The collection of prints on display at the Haggerty was compiled in 1974 on the occasion of Meyer Schapiro’s 70th Birthday.  The works were sold in an edition of 100 to fund the endowment of a chair in Schapiro’s name in the departments of art history and archeology at Columbia University, New York.  The portfolio has been made available to the Haggerty by the estate of Dr. Michael J. Black.

 

The Haggerty Museum of Art is located at North 13th St. and West Clybourn Avenue on the campus of Marquette University. Museum hours are Monday - Wednesday, Friday - Saturday, 10 am-4:30 p.m.; Thursday, 10 am-8 p.m.; and Sunday, noon-5 p.m.. Free parking is available in the Mary B. Finnigan Parking Lot (enter on 11th St. through Marquette Lot J). For more information please contact Brian Moore at 1-(414)-288-7290.

  

SEE BELOW FOR ARTISTS BIOS

 

Stanley William Hayter  (b. London, 1901-1988)

English-born printmaker and painter, Stanley William (S.W.) Hayter was most active in France and the United States.  Hayter studied chemistry and geology at King’s College in London before moving to Paris in 1926.  In Paris, Hayter enrolled at the Académie Julian, where he studied burin engraving.  He began taking students the following year, and opened his own workshop, Atelier 17, in 1933.  French surrealists Yves Tanguy and André Masson were among the artists who worked at his studio.  Hayter frequently exhibited with the Surrealists during the 1930s.  His own work, often violent in imagery, was in reaction to the Spanish Civil War (1936-39).  In an effort to raise money for the Spanish cause, he organized a series of print portfolios including Solidarité (1938, Paris).   In 1939, Hayter moved to New York and taught printmaking at the New School for Social Research until 1945, when he reopened Atelier 17 in Greenwich Village.  Hayter’s studio, which encouraged collaboration and experimentation, had a veritable influence on the printmaking renaissance of the 1950s.  Hayter’s book, New Ways of Gravure (1949), became a key text for printmakers.       

 

Jasper Johns (b. Augusta, GA, 1930)

Although Jasper Johns briefly attended the University of South Carolina, he is largely considered a self-taught artist.  In the mid 1950s, Johns began to paint flags, targets, alphabets and other instantly recognizable images.  His work was not formally exhibited until 1957, when Green Target was included in a group show at the Jewish Museum in New York.  The following year, Johns had his first solo exhibition at the Leo Castelli Gallery.  He was also represented at the Venice Biennale, and won the International Prize at the Pittsburgh Biennale.  In 1959, Tatanya Grosman, founder of ULAE (Universal Limited Art Editions) saw Johns work at the Museum of Modern Art in the group exhibition Sixteen Americans.  Thoroughly impressed, Grosman brought lithographic stones to Johns’ studio, and in 1960, Johns made Target, his first print. Printmaking processes and techniques were of conceptual interest to Johns, and the notion of image repetition and reversal became increasingly present in his work as a whole.  Like Robert Rauschenberg, who is also represented in this portfolio, Johns is often viewed as a link between Abstract Expressionism and Pop Art

 

Ellsworth Kelly (b. Newburgh, New York, 1923)

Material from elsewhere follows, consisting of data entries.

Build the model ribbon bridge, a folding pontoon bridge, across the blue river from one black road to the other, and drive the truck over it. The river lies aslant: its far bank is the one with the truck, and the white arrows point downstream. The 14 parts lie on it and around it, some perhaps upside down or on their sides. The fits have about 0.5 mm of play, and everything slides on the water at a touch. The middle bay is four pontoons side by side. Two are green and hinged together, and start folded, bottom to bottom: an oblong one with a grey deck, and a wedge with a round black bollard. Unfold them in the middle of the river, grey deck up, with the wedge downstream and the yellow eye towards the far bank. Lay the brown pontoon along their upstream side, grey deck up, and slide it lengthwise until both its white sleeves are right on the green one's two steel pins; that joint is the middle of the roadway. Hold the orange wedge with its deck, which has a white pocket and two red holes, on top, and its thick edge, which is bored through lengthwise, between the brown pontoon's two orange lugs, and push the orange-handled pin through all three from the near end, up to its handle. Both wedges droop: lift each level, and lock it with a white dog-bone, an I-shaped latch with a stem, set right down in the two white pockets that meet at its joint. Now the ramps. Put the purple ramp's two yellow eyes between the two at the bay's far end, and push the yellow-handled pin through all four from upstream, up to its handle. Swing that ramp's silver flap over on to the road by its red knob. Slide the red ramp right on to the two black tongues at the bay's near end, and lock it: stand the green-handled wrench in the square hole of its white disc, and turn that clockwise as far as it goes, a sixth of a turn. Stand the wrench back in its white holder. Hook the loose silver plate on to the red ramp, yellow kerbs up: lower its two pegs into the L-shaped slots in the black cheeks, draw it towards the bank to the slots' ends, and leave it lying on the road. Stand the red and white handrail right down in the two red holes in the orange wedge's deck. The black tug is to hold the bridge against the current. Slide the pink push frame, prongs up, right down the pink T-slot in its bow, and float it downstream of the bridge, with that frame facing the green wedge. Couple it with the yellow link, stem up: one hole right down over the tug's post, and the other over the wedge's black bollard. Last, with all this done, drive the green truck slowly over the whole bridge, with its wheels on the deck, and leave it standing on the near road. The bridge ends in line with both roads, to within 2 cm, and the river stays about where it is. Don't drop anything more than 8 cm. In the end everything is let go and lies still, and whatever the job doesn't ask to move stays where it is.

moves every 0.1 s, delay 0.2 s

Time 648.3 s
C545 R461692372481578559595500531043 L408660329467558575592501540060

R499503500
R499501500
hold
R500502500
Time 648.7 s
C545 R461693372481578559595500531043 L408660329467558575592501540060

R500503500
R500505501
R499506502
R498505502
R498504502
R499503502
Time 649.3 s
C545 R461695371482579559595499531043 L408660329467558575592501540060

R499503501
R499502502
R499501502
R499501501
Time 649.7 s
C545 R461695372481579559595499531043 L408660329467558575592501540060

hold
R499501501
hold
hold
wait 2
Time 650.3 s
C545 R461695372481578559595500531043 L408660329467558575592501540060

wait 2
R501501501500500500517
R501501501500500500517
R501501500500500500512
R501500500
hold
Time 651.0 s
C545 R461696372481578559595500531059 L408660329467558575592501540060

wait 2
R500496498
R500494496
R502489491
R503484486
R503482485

Painter, sculptor and printmaker, Ellsworth Kelly attended the Pratt Institute in Brooklyn, New York in the early 1940s, and after serving in the army, studied at the Boston Museum of the Fine Arts School, and at the École des Beaux Arts in Paris.  In France, Kelly became familiar with Surrealism and Neo-Plasticism, which led him to experiment with automatic drawing and geometric abstraction.   In 1949, Kelly began painting in an exclusively abstract style, and found inspiration in the play of light and shadow.  In 1954, Kelly moved back to the United States, and his first solo show in New York was held at the Betty Parsons Gallery in 1956. Three years later, he was included in Sixteen Americans at the Museum of Modern Art, New York.   By the late 1950s Kelly had an international reputation. His paintings emphasized the shape and planar masses of organic forms. While Kelly was never fully involved in any particular art movement, his unique approach influenced Minimal art, color field painting, Op-Art, and Post-painterly Abstraction.  From 1964, Kelly produced prints and editioned sculpture at Gemini G.E.L, in Los Angeles and Tyler Graphics Ltd near New York City. His first published series was Suite of Twenty-seven Color Lithographs (1964-5).

 

Alexander Liberman  (b. Kiev, Russia, 1912-1999)

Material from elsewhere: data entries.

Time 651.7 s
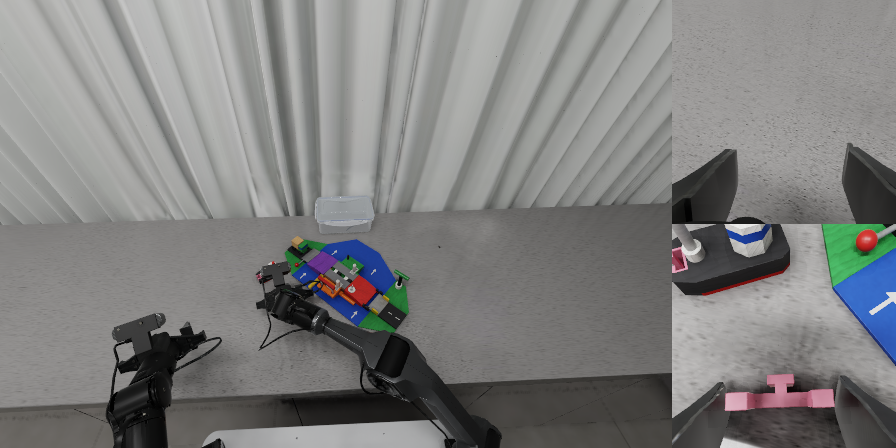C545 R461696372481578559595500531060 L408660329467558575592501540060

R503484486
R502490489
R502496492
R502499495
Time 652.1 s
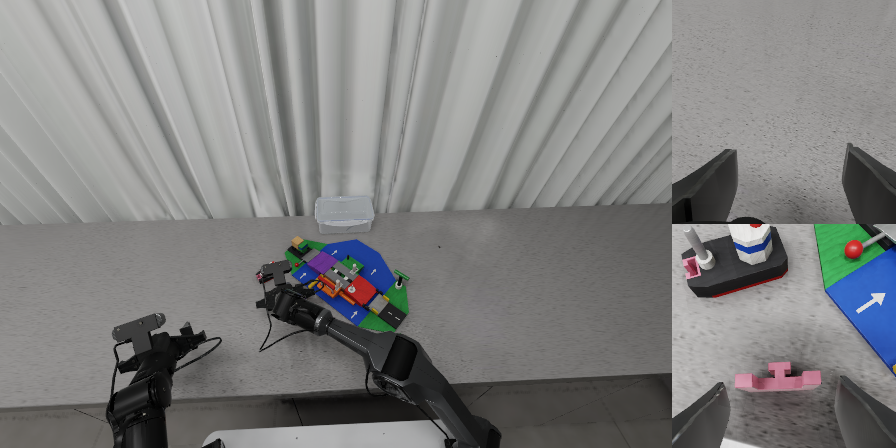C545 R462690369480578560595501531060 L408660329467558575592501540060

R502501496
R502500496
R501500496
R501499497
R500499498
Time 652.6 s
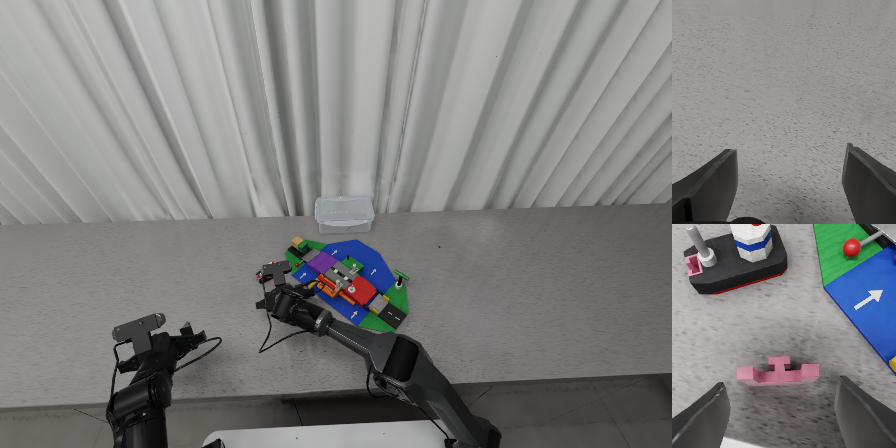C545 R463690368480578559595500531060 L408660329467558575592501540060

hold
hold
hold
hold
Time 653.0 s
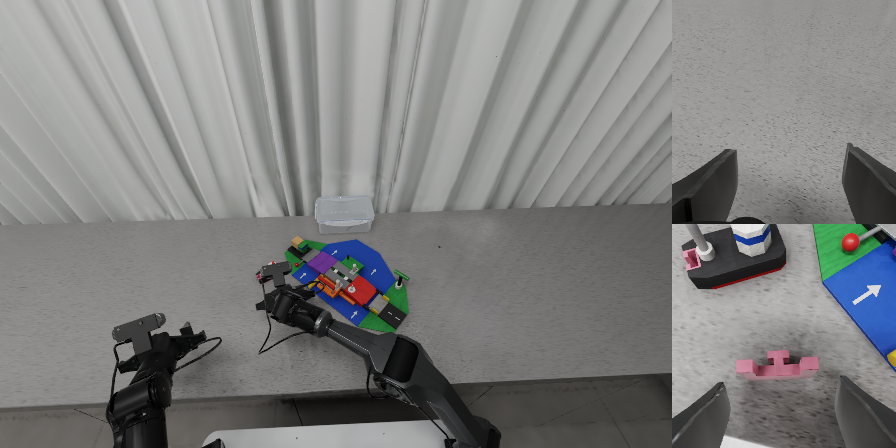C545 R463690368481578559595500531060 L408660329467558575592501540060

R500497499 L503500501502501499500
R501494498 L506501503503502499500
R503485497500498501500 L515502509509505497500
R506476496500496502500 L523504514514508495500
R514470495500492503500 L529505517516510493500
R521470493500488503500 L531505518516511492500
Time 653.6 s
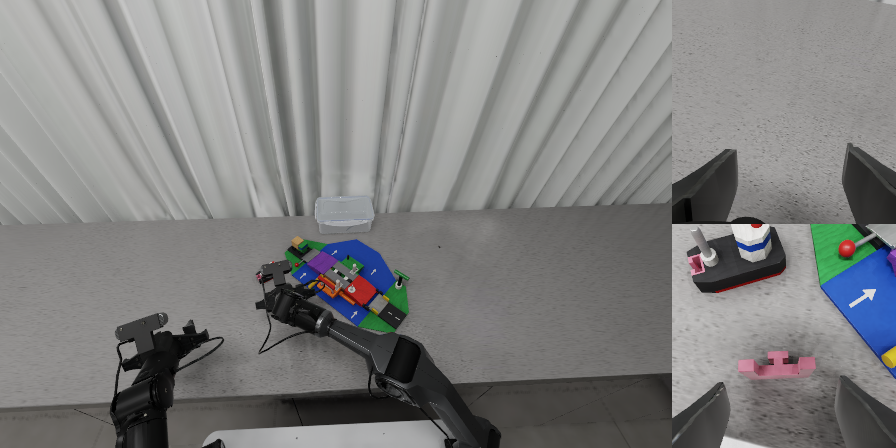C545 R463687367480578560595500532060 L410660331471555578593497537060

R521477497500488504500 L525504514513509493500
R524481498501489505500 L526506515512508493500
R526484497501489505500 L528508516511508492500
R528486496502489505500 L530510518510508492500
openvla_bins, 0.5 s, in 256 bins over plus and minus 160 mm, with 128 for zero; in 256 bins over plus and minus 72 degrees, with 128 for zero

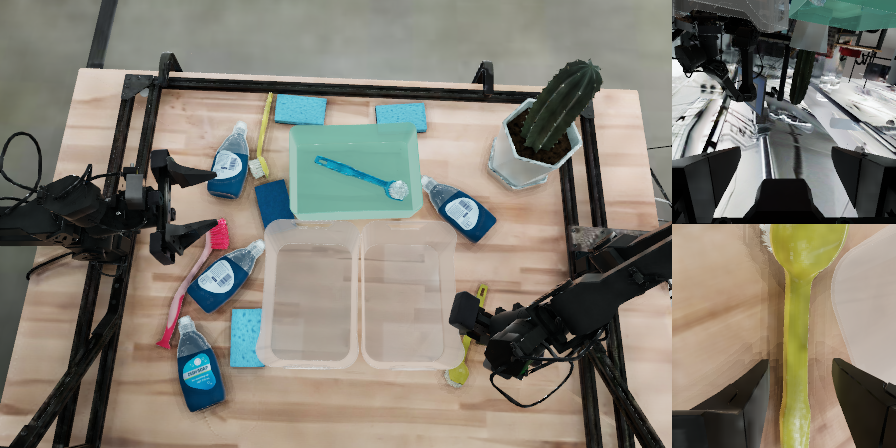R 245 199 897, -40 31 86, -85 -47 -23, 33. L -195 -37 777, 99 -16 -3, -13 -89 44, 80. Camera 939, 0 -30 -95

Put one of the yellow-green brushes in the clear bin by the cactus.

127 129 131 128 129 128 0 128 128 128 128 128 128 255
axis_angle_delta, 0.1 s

Alexander Liberman’s family left the Soviet Union for London as exiles in 1921.  Liberman studied there briefly before moving to Paris where he undertook philosophy and mathematics at the Sorbonne and architecture at the École des Beaux-Arts. In the 1930s Liberman designed stage sets, and worked on the staff of Vu, the first magazine illustrated with photographs.  Although Liberman quickly earned the title of managing director, he left the magazine in 1936, and devoted himself to painting and writing.  In 1941, he left Paris for New York. Again, he became involved in publishing after gaining employment at Vogue magazine. Twenty years later, in 1962, he became Editorial Director of all Condé Nast Publications, a position he held until he retired in 1994. During his time at Vogue, Liberman introduced 20th-century art to readers by using it as a backdrop for fashion shoots, as well as by profiling living artists in the magazine.  As a painter, Liberman exhibited geometric circle paintings in galleries and museums around New York in the 1950s.  Liberman also had an interest in sculpture, and began welding steel into public works in the late 1950s.  These monochrome geometric sculptures are featured in over 40 cities worldwide.

 

Roy Lichtenstein (b. New York, 1923-1997)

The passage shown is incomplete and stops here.